Joe Biden has held the fewest presidential press conferences in a generation

President Joe Biden promised us the most transparent administration in American history. Instead, the man who campaigned largely from his basement is still Hidin’ Biden: He held fewer press conferences than any of his five immediate predecessors in his first year in office. His Wednesday presser marking Thursday’s anniversary of his inauguration was just his 10th – and only his second solo.
And Biden gave just 22 media interviews last year, fewer than any of his six most recent predecessors, Towson University’s White House Transition Project found.
Although he “answers questions more often at his events than his predecessors, he spends less time doing so,” notes Towson professor Martha Joynt Kumar. “He provides short answers with few follow-ups when answering questions at the end of a previously scheduled speech.”
As President of the White House Correspondents Association, Steven Portnoy complained in a tweet“The historic record of a presidency requires more than fleeting questions and answers.”
The Committee to Protect Journalists issued its own report last week, condemning “the president’s limited availability to journalists, the administration’s slow response to requests for information, his plan to extradite Julian Assange, media access restrictions at the US southern border and its limited access assistance to Afghan journalists.
Biden has spent a quarter of his time in Delaware, away from most Washington news outlets, but will not publish his Delaware visitor logs. When he finally answers questions, his staff often provides him with a hand-picked list of suitable reporters to call on.
In November, Sky News Australia showed footage of Biden’s detailed list of pre-approved reporters he could deign to speak with after the G20 summit in Rome.

Biden also faced backlash after saying he would only call reporters from a canned slate after his June summit in Geneva with Russian President Vladimir Putin.
“I’m going to answer your questions, and as usual, folks, they’ve given me a list of people I’m going to call,” Biden told reporters.
We don’t know who those vague “they” were, but chances are it includes White House press secretary Jen Psaki, who horrified reporters last year by asking them questions. . before his briefing.
PSAKI did not deny seeking to sanitize the pressers, with a White House spokesperson saying, “Our goal is to make the daily briefing as useful and informative as possible for reporters and the public.”
But as a Politico reporter Tara Palmeri explained on Twitter“To anyone asking why this matters: if Psaki doesn’t like your question, she won’t call you.”
This type of scripted and choreographed insider trading is exactly why populism has become a powerful force in American politics: voters don’t like those in power who hide in a bubble of jargon and impenetrable processes.
Culture is created from above. And that means the president himself is responsible for the lack of honesty and transparency. It’s getting so bad that even CNN, traditionally a Biden defender, has acknowledged it.
“I have never seen a president, covering the bottom four of them, who is so protected by his aides in terms of often not wanting him to answer certain questions,” Chief Business Correspondent Jeff Zeleny national networks, told his colleagues on the air in June.
Zeleny revealed that he didn’t see Biden answer questions “without his aides yelling at him to stop.”
Biden’s aides get agitated when they see him wander off script, and not just because of his embarrassing verbal faux pas. Even the liberal New York Times reported in June that “Biden walked back his stray remarks in an effort to salvage an infrastructure deal.” In November, Biden handlers rushed to reverse the boss’ acceptance of $450,000 taxpayer payments to illegal immigrants who had been separated from their families.

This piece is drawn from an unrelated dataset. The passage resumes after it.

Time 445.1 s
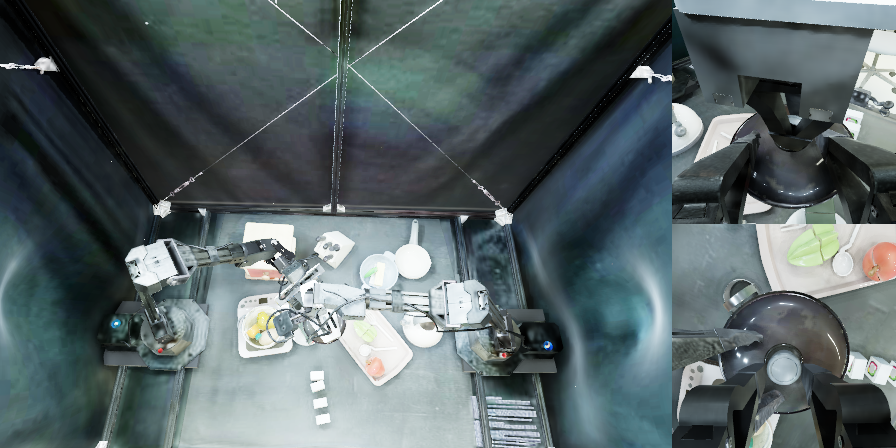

It’s no wonder a Politico poll released Wednesday found that 49% of voters disagreed with the statement that “Biden is mentally fit.”
Americans aren’t buying the skill facade that Biden hopes to project by remaining aloof and unapproachable. More than a third of Americans – 37% – rated his first year in office an F while just 11% gave him an A.
Biden’s clear preference reversed in August – the month of the botched Afghan pullout. American citizens are still trapped there, along with thousands of brave Afghan nationals who made themselves vulnerable to execution by the Taliban by aiding American troops. He and his spokespersons evaded or simply lied when asked about these poor souls.

Hidin’ Biden might be able to avoid facing the press, but his congressional facilitators can’t move to face voters in November.
Carrie Sheffield is a Senior Policy Analyst at Voice of Independent Women.